Downscaling#
To downscale a super-category (for example, regional data) to sub-categories
(for example, country-level data in the same region), the
xarray.DataArray.pr.downscale_timeseries()
function is available. It determines shares from available data points, then
does downscaling for years where full information is not available.
Let’s first create an example dataset with regional data and some country data missing.

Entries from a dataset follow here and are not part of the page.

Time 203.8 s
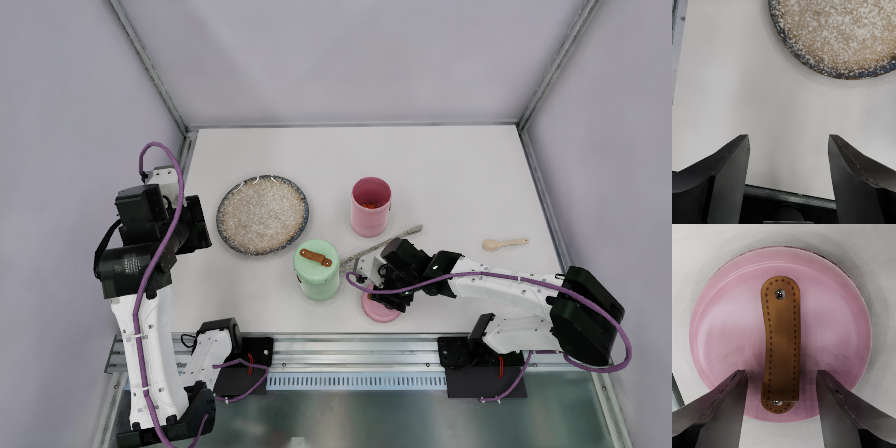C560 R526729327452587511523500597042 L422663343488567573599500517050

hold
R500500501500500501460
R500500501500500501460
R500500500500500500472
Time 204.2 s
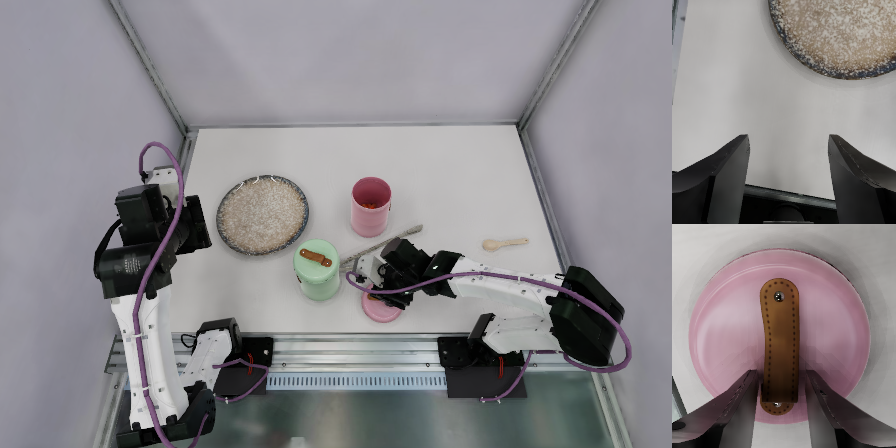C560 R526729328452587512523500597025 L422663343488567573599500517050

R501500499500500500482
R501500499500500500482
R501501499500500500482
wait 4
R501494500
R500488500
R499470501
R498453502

Logging setup for the docs
# setup logging for the docs - we don't need debug logs
import sys
from loguru import logger
logger.remove()
logger.add(sys.stderr, level="INFO")
1
import primap2
import numpy as np
import xarray as xr
# select an example dataset
da = primap2.open_dataset("../minimal_ds.nc")["CO2"].loc[{"time": slice("2000", "2003"), "source": "RAND2020"}]
da.pr.to_df()
/home/docs/checkouts/readthedocs.org/user_builds/primap2/envs/stable/lib/python3.12/site-packages/xarray/core/variable.py:341: UnitStrippedWarning: The unit of the quantity is stripped when downcasting to ndarray.
data = np.asarray(data)
area (ISO3) | COL | ARG | MEX | BOL |
---|---|---|---|---|
time | ||||
2000-01-01 | 0.663520 | 0.916832 | 0.106387 | 0.614163 |
2001-01-01 | 0.338225 | 0.682339 | 0.739539 | 0.790577 |
2002-01-01 | 0.114091 | 0.250728 | 0.850449 | 0.408739 |
2003-01-01 | 0.801477 | 0.852096 | 0.715213 | 0.080313 |
# compute regional data as sum of country-level data
temp = da.sum(dim="area (ISO3)")
temp = temp.expand_dims({"area (ISO3)": ["LATAM"]})
# delete data from the country level for the years 2002-2003 (inclusive)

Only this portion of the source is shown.